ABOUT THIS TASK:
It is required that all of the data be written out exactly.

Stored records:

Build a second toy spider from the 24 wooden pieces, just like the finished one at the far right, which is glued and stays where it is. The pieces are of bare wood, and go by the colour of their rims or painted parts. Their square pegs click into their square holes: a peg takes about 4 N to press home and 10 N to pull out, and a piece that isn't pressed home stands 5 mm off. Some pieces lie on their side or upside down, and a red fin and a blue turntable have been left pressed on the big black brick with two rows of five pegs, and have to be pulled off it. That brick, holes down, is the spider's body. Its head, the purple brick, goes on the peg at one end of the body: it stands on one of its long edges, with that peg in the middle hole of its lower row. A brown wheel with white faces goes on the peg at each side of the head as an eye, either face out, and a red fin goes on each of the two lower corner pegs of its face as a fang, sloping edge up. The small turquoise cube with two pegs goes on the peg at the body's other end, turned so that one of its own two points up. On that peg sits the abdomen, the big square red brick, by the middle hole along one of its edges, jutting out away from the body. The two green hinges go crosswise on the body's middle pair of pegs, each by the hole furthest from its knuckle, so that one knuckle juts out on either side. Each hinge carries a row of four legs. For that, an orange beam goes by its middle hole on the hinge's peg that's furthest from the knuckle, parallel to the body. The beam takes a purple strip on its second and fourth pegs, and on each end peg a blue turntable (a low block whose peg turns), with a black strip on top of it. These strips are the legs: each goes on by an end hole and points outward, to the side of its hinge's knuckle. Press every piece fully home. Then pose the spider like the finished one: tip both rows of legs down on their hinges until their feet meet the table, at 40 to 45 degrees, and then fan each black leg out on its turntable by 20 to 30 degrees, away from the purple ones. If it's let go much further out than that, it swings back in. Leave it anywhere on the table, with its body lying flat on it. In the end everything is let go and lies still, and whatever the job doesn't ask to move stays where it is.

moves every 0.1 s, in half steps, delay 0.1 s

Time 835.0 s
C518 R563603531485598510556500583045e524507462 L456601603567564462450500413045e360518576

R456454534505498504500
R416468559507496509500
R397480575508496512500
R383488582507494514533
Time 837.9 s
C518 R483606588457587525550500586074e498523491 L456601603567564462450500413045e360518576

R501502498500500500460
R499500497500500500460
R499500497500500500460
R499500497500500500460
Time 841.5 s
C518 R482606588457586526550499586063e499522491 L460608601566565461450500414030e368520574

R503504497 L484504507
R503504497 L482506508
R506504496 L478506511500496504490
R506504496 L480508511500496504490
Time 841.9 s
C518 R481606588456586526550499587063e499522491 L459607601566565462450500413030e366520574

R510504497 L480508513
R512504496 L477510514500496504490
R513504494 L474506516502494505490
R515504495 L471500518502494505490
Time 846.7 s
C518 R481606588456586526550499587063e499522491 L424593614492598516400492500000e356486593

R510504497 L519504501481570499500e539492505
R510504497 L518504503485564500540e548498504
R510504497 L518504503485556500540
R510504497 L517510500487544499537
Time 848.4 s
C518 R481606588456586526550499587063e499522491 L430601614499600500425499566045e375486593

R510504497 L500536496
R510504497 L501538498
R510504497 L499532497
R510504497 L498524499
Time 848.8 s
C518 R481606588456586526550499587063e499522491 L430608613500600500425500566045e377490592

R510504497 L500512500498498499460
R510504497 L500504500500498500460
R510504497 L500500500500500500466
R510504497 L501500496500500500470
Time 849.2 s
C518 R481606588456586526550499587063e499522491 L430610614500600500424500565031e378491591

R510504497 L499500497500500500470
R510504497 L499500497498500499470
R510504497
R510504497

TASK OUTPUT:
Build a second toy spider from the 24 wooden pieces, just like the finished one at the far right, which is glued and stays where it is. The pieces are of bare wood, and go by the colour of their rims or painted parts. Their square pegs click into their square holes: a peg takes about 4 N to press home and 10 N to pull out, and a piece that isn't pressed home stands 5 mm off. Some pieces lie on their side or upside down, and a red fin and a blue turntable have been left pressed on the big black brick with two rows of five pegs, and have to be pulled off it. That brick, holes down, is the spider's body. Its head, the purple brick, goes on the peg at one end of the body: it stands on one of its long edges, with that peg in the middle hole of its lower row. A brown wheel with white faces goes on the peg at each side of the head as an eye, either face out, and a red fin goes on each of the two lower corner pegs of its face as a fang, sloping edge up. The small turquoise cube with two pegs goes on the peg at the body's other end, turned so that one of its own two points up. On that peg sits the abdomen, the big square red brick, by the middle hole along one of its edges, jutting out away from the body. The two green hinges go crosswise on the body's middle pair of pegs, each by the hole furthest from its knuckle, so that one knuckle juts out on either side. Each hinge carries a row of four legs. For that, an orange beam goes by its middle hole on the hinge's peg that's furthest from the knuckle, parallel to the body. The beam takes a purple strip on its second and fourth pegs, and on each end peg a blue turntable (a low block whose peg turns), with a black strip on top of it. These strips are the legs: each goes on by an end hole and points outward, to the side of its hinge's knuckle. Press every piece fully home. Then pose the spider like the finished one: tip both rows of legs down on their hinges until their feet meet the table, at 40 to 45 degrees, and then fan each black leg out on its turntable by 20 to 30 degrees, away from the purple ones. If it's let go much further out than that, it swings back in. Leave it anywhere on the table, with its body lying flat on it. In the end everything is let go and lies still, and whatever the job doesn't ask to move stays where it is.

moves every 0.1 s, in half steps, delay 0.1 s

Time 835.0 s
C518 R563603531485598510556500583045e524507462 L456601603567564462450500413045e360518576

R456454534505498504500
R416468559507496509500
R397480575508496512500
R383488582507494514533
Time 837.9 s
C518 R483606588457587525550500586074e498523491 L456601603567564462450500413045e360518576

R501502498500500500460
R499500497500500500460
R499500497500500500460
R499500497500500500460
Time 841.5 s
C518 R482606588457586526550499586063e499522491 L460608601566565461450500414030e368520574

R503504497 L484504507
R503504497 L482506508
R506504496 L478506511500496504490
R506504496 L480508511500496504490
Time 841.9 s
C518 R481606588456586526550499587063e499522491 L459607601566565462450500413030e366520574

R510504497 L480508513
R512504496 L477510514500496504490
R513504494 L474506516502494505490
R515504495 L471500518502494505490
Time 846.7 s
C518 R481606588456586526550499587063e499522491 L424593614492598516400492500000e356486593

R510504497 L519504501481570499500e539492505
R510504497 L518504503485564500540e548498504
R510504497 L518504503485556500540
R510504497 L517510500487544499537
Time 848.4 s
C518 R481606588456586526550499587063e499522491 L430601614499600500425499566045e375486593

R510504497 L500536496
R510504497 L501538498
R510504497 L499532497
R510504497 L498524499
Time 848.8 s
C518 R481606588456586526550499587063e499522491 L430608613500600500425500566045e377490592

R510504497 L500512500498498499460
R510504497 L500504500500498500460
R510504497 L500500500500500500466
R510504497 L501500496500500500470
Time 849.2 s
C518 R481606588456586526550499587063e499522491 L430610614500600500424500565031e378491591

R510504497 L499500497500500500470
R510504497 L499500497498500499470
R510504497
R510504497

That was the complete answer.